– Костин вновь захохотал.
– А че, похоже. Так говоришь, побыстрее, да, ну ладно, будь, по-твоему.
Костин вскинул ружье, прицелился в Марата и выстрелил. Марат увидел пламя, вырвавшееся из стволов и почувствовал движение воздуха над головой, словно кто-то быстро провел ладонью, едва коснувшись волос. Из стены за его спиной вырвало кусок штукатурки, комнату наполнил грохот и сизый дым, в воздухе закружились клочья пыжа. Костин сломал ружье пополам и вставил новый патрон взамен вылетевшего. Когда звон в ушах несколько утих, Марат разобрал слова Костина.
– Промазал, надо же, не тот глаз закрыл, наверное. Повторить, что ли, а?
Марат разлепил губы, открыл рот, но чихнул, потом еще и еще.
– Будь здоров, – машинально сказал Костин.
Марат кивнул:
– Спасибо, из твоих уст это особенно приятно услышать. Но я хотел сказать, что повторять уже нельзя.
– Это почему же?
– Видишь ли, друг, мой, если во время казни приговоренный остается, жив, то его нельзя снова казнить, де-юре казнь уже состоялась. Например, если рвется веревка, то второй раз уже не вешают, так принято во всем мире. Устои, видишь ли, а их менять опасно.
Костин, слушавший Марата открыв рот, наконец, взял себя в руки и сказал:
– Ну, ты даешь, вот слушаю тебя и, прямо, оторопь берет от твоей наглости; да мне насрать на все твои устои, понял.
– Да, – серьезно сказал Марат, – причем это было видно с самого начала. С тобой каши не сваришь. Однако открой форточку, дышать нечем.
– Да пошел ты, козел, еще командовать здесь будет, – крикнул Костин.

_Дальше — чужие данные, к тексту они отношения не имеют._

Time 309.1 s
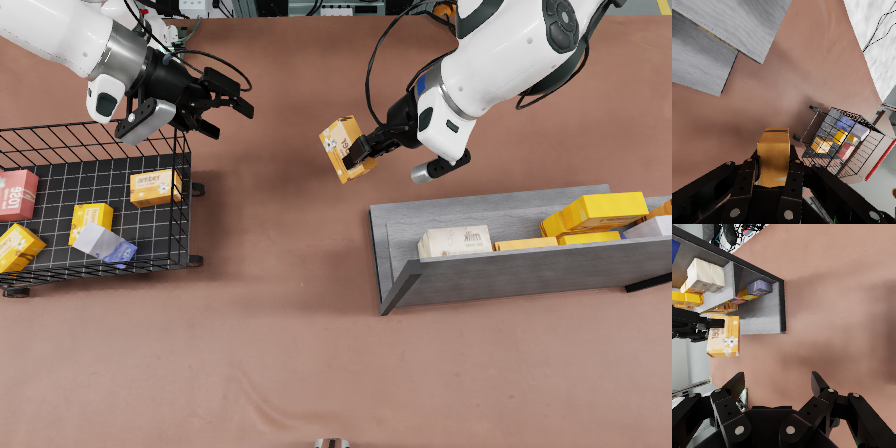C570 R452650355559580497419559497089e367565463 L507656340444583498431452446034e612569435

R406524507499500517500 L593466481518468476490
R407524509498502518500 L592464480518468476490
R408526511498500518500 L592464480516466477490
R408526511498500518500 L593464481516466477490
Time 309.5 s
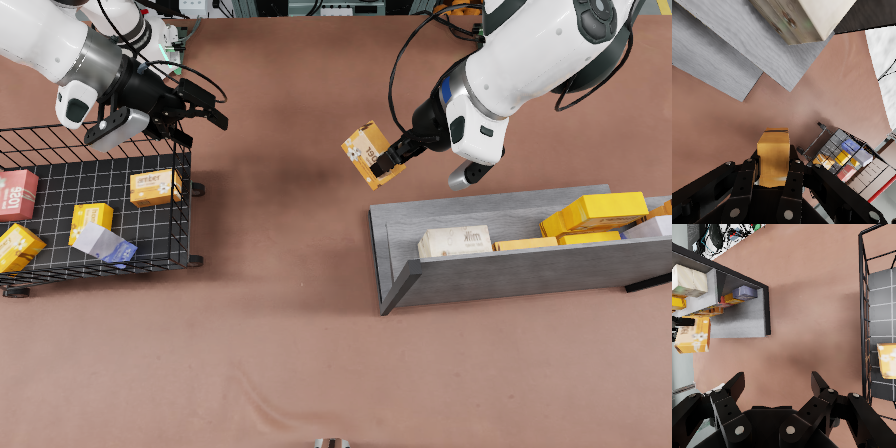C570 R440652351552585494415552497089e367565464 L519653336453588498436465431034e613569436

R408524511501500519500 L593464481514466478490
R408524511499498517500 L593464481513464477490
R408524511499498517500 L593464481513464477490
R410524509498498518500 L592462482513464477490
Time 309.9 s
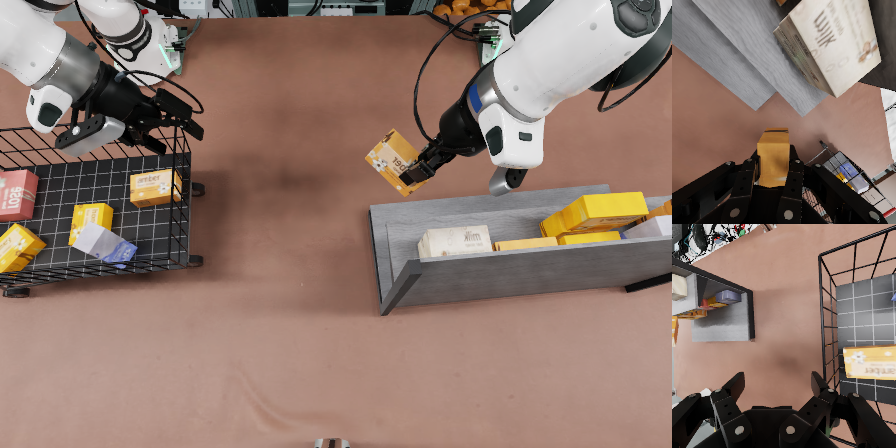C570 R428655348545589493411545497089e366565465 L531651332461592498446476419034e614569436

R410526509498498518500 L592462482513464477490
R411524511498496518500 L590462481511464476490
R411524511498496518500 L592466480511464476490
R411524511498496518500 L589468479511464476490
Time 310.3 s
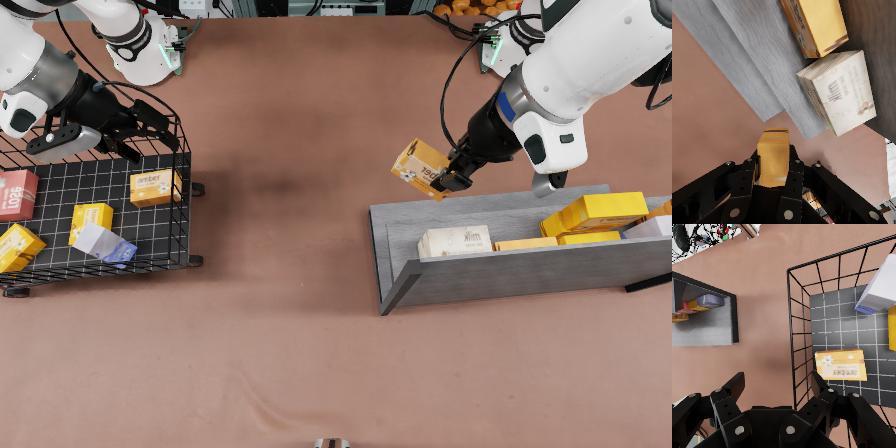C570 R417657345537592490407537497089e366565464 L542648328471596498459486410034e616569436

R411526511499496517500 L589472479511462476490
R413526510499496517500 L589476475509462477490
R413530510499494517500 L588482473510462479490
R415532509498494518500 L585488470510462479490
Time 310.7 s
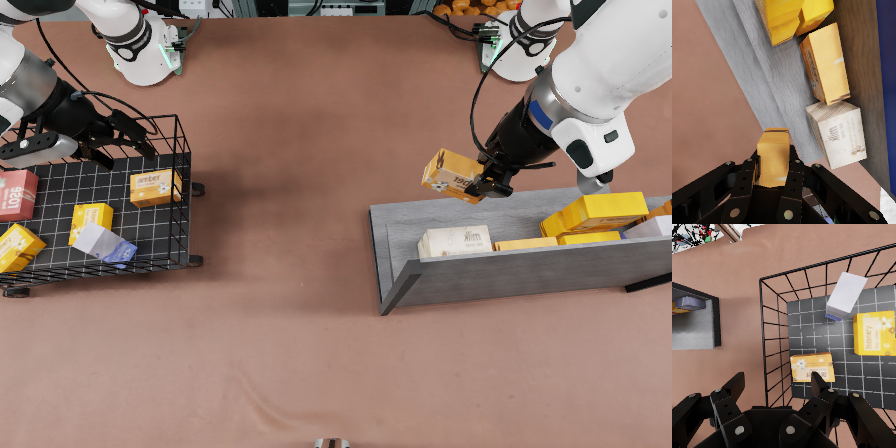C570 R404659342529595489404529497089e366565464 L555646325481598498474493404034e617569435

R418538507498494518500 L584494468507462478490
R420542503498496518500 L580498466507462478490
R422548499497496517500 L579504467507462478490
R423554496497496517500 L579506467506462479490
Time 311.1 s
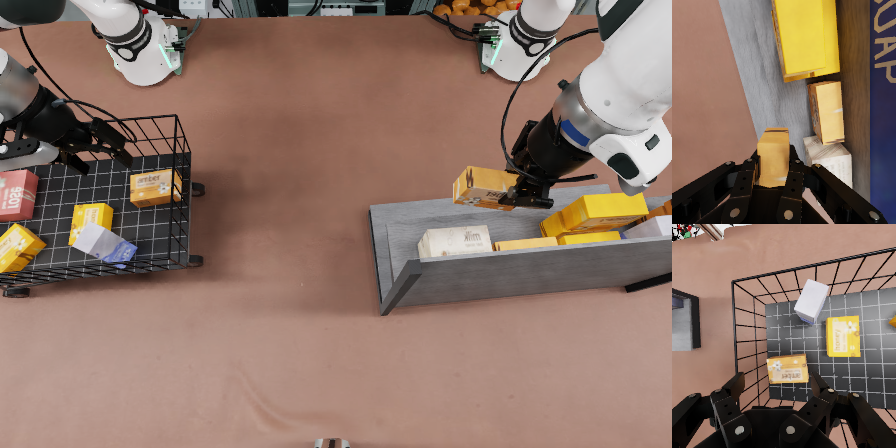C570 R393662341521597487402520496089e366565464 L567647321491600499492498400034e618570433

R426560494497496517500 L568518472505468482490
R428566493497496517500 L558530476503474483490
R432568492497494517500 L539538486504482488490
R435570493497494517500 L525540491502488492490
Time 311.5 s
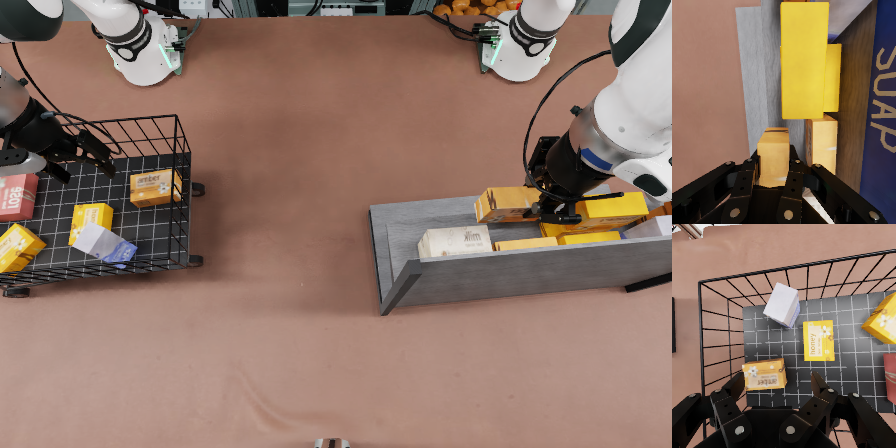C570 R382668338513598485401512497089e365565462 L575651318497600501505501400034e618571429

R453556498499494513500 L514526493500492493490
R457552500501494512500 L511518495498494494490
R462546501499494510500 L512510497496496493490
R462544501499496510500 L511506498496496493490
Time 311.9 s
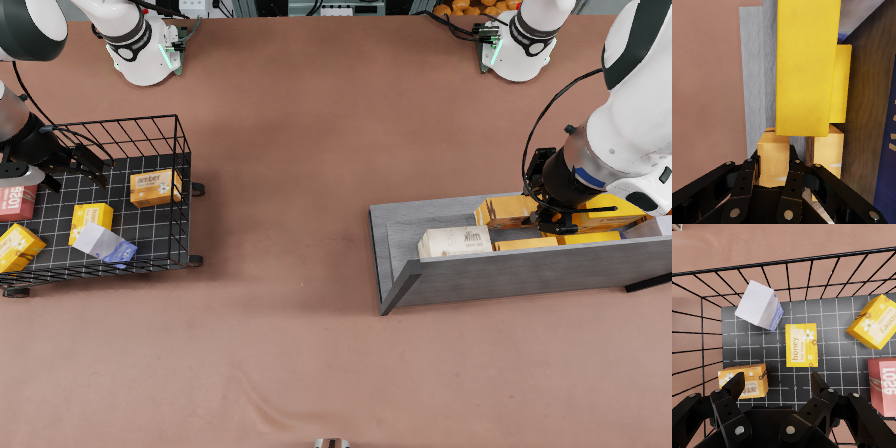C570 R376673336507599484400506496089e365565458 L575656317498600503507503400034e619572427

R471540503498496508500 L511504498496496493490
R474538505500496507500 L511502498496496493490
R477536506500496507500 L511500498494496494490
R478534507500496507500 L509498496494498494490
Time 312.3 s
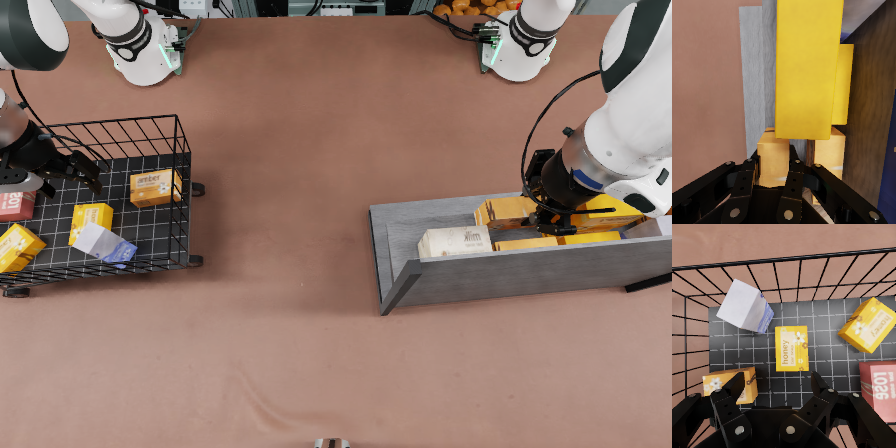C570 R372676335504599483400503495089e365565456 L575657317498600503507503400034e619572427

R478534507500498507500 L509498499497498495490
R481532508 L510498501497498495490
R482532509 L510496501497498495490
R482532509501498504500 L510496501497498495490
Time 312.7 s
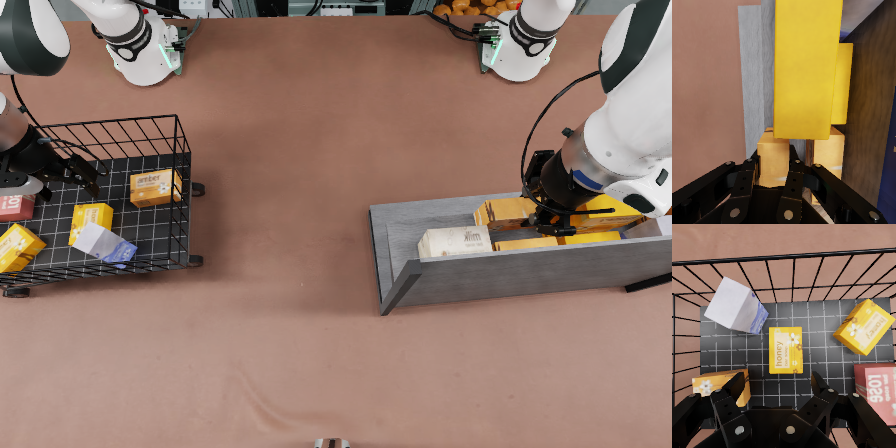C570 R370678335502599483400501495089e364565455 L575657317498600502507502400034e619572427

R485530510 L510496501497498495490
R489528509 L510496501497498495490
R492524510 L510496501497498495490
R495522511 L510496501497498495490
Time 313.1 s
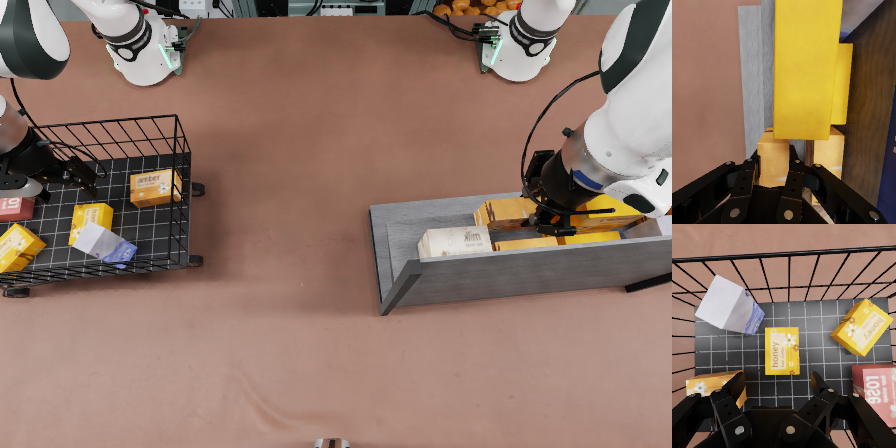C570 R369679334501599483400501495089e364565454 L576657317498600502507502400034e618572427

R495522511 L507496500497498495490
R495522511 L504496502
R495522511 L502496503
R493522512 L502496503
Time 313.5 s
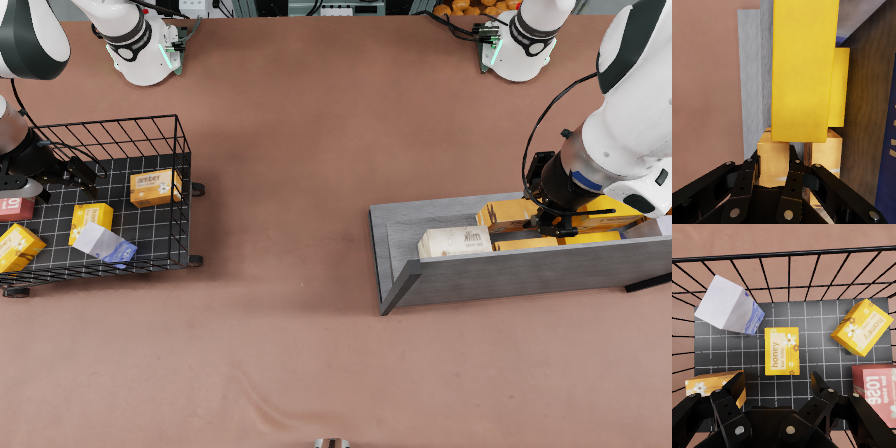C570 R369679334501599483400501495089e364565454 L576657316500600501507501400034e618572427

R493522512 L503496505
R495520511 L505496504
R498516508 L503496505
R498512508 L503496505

– Я не командую, а прошу, – заметил Марат, – знаешь, пословицу – «перед смертью не надышишься» – так вот – осталось мне мало, а дышать здесь совсем нечем.
– Ладно, – буркнул Костин, – сразу видно, что ты не охотник, настоящему охотнику пороховой дым только в радость.
Он открыл форточку, и в комнату потянуло свежим морозным воздухом.
– Я, дорогой товарищ, в армии, в артиллерии служил, дыму наглотался на всю оставшуюся жизнь, – сказал Марат.
– А я погранцом был, – гордо произнес Костин.
– А-а, вот оно что, а я смотрю, физиономия твоя мне чем-то знакома, не тебе ли я в прошлом году в парке Горького морду набил, во время вашей всесоюзной гульбы, а?
– Ты хочешь, чтобы я еще раз тебе прикладом заехал, – спросил Костин.
– Ну что ж, если очень хочется, заедь, – разрешил Марат.
– Ладно, уж, не буду бить, – добродушно сказал убийца.
– Это мне напоминает одно из доказательств доброты Ленина, про то, как он брился опасной бритвой, а к нему дети подошли, он на них посмотрел и ничего не сказал, а ведь мог лезвием полоснуть.